以上是导演林兆华第一次谈话的摘要。在第二次约定的谈话时间内,偏偏有个会非叫他去不可。刚巧剧作者之一高行健来找他有事,他和我便从不同的出发点一致强烈要求高行健坐下来谈谈。

希望找到更广阔的戏路子

“这个戏刚出来时,有人说不象戏。的确,人们习惯于易卜生式的戏剧结构——全剧围绕一个问题、一个事件,人物为问题而设置的这样一种戏剧结构。我国话剧于‘五四’运动前后引入,当时正是易卜生戏剧最盛行的时候。解放初期,又引入斯坦尼斯拉夫斯基的表演理论。这两个流派都有很高的成就,对我国的话剧发展也起过推动作用,但不能认为它们代表全部话剧艺术。在创作《绝对信号》时,就是有意识想做些突破,看看能不能有别的戏路子。

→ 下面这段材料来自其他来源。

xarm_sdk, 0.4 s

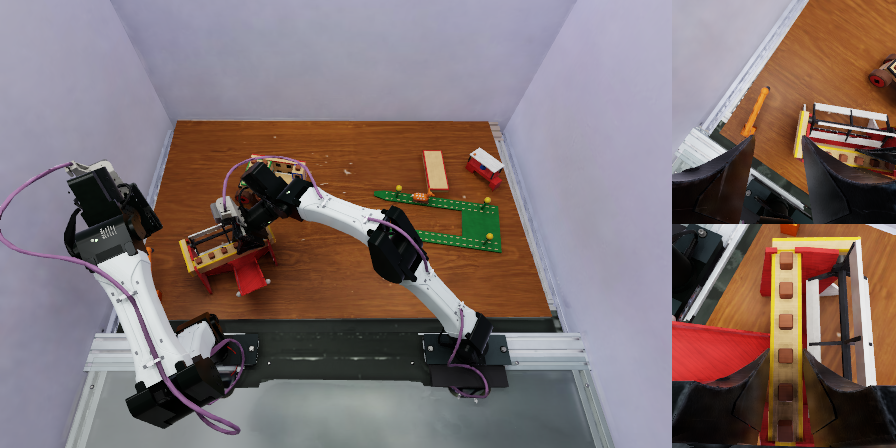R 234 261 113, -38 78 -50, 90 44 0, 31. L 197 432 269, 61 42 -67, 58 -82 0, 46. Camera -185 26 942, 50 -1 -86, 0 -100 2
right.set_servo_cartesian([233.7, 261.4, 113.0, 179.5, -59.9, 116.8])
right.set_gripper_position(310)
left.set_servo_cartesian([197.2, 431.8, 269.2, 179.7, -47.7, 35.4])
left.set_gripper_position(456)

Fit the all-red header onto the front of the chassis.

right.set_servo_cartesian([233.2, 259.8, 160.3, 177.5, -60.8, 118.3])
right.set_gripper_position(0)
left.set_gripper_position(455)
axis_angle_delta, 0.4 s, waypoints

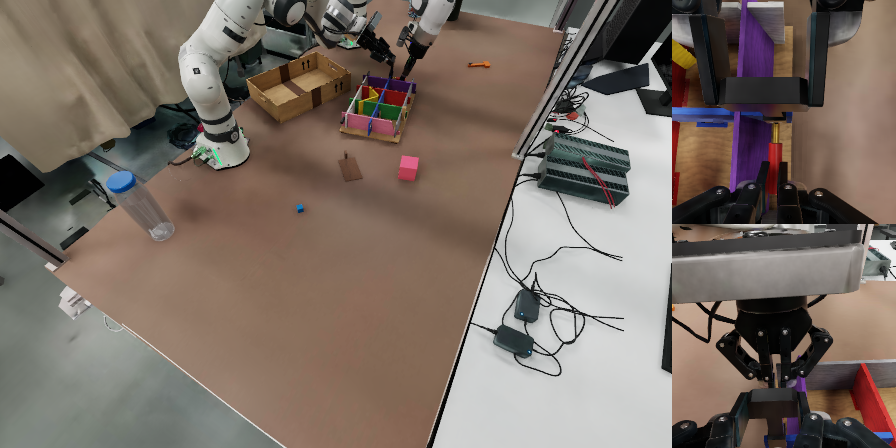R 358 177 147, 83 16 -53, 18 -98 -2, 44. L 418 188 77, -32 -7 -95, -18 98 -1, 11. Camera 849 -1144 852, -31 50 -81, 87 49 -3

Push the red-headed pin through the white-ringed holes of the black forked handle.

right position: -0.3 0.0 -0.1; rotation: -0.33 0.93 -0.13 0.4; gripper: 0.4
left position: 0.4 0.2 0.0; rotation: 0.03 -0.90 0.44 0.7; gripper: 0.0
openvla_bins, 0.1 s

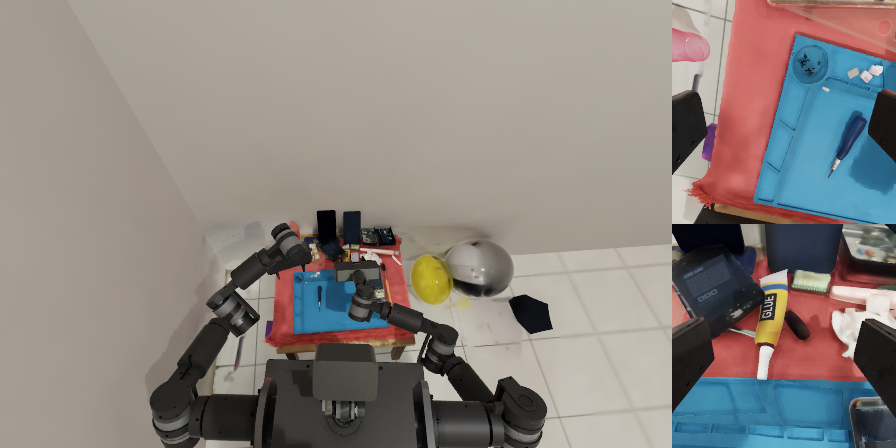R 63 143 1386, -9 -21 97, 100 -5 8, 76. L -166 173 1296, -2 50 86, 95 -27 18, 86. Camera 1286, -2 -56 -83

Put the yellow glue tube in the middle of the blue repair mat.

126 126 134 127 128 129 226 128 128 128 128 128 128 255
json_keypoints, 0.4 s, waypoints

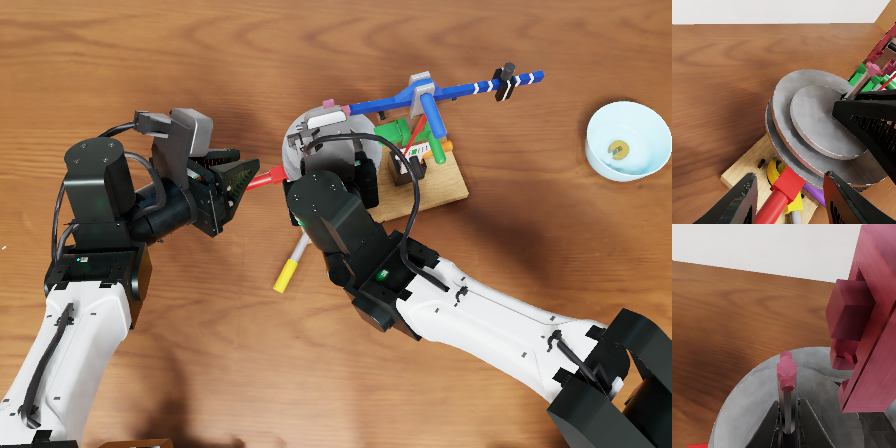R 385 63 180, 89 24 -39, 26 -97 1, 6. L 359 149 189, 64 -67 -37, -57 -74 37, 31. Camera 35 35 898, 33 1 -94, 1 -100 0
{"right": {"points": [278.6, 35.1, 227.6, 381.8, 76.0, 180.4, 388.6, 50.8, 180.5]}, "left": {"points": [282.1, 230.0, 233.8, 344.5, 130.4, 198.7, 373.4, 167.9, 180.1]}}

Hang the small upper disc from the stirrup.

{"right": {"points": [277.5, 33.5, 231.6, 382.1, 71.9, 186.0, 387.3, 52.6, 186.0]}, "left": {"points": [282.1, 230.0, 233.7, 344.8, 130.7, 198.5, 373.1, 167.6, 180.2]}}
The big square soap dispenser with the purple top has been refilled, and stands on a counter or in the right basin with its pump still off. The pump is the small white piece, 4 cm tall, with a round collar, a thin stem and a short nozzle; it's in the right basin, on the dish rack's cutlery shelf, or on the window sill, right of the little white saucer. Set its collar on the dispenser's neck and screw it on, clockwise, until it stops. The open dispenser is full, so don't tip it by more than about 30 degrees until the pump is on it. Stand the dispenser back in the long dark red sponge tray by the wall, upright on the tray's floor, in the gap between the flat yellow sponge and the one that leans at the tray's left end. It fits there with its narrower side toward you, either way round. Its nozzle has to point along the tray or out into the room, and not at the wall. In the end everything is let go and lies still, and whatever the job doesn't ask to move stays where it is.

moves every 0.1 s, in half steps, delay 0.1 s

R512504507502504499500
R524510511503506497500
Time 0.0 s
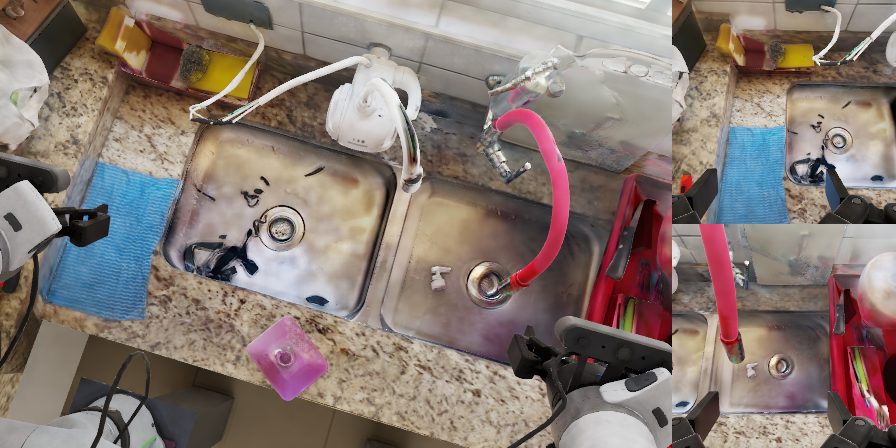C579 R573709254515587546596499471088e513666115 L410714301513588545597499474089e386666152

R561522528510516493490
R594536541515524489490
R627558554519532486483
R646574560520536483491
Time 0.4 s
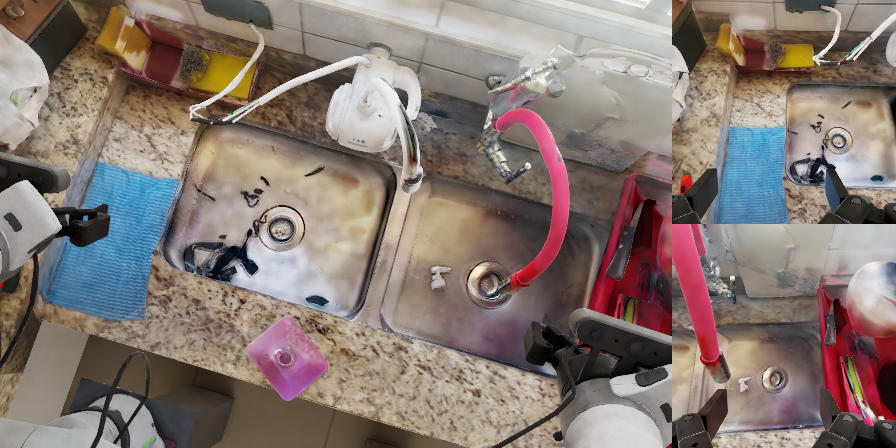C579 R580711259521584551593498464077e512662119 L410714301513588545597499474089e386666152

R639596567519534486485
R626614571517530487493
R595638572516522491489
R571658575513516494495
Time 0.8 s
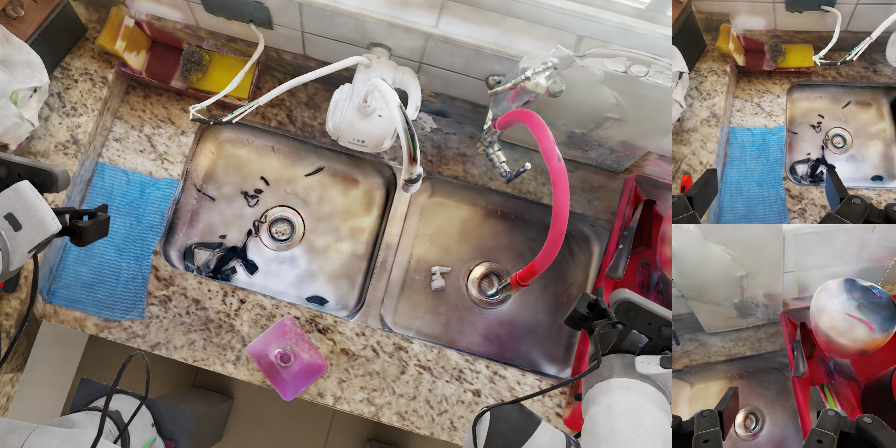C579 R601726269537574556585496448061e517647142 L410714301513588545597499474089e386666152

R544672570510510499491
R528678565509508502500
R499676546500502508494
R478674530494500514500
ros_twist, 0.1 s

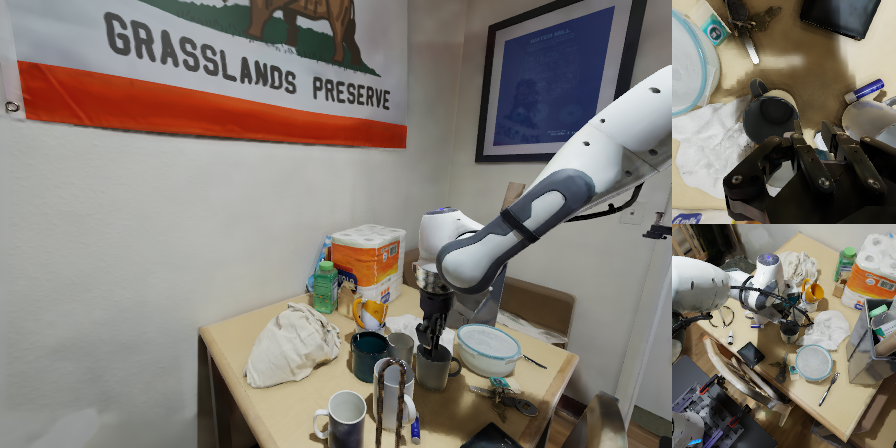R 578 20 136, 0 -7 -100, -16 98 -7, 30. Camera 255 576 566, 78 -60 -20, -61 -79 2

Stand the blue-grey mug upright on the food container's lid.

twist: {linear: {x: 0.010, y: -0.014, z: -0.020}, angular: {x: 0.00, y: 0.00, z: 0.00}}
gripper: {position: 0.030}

“我主要从中国传统戏剧中寻找手法,我们的戏曲表现手段非常丰富。表演不只是建立在对话上,要有唱念做打,演员是全能的;舞台上时间和空间有充分的假定性,走一个圆场就算到了另一个地方,一段过门音乐就算多长时间过去了;演员还可以把心里想的东西说、唱给观众听。在《绝对信号》里,我有意识地在舞台假定性和演员表演的变化上做了些尝试。就那么一个由几根铁管焊的象征性的货车守车,一会儿可以变成河边,一会儿又可以变成结婚的新房;而演员有时是剧中的‘我’,有时又是回忆和想象中的‘我’,甚至是别人潜意识中的‘我’。我也从国外剧作中受到一些启发,如对心理描写的重视和强调戏剧人物的动作性等等。这个戏只是一个尝试,只是许许多多戏路子中的一个。希望能找到中国现代戏剧更广阔的路子。

“在戏中我们有意识地要求自己摆脱说教味。必须是能打动自己的话,才能打动观众。要有自信心,要相信艺术能够征服人。”

高行健1982年毕业于北京外语学院法语系。大学三年级时开始写戏,《绝对信号》是他创作的第十二个戏,然而却是得到演出机会的第一个戏。他看起来文质彬彬的,我不由问了一句:“你怎么会熟悉铁路上的情况?”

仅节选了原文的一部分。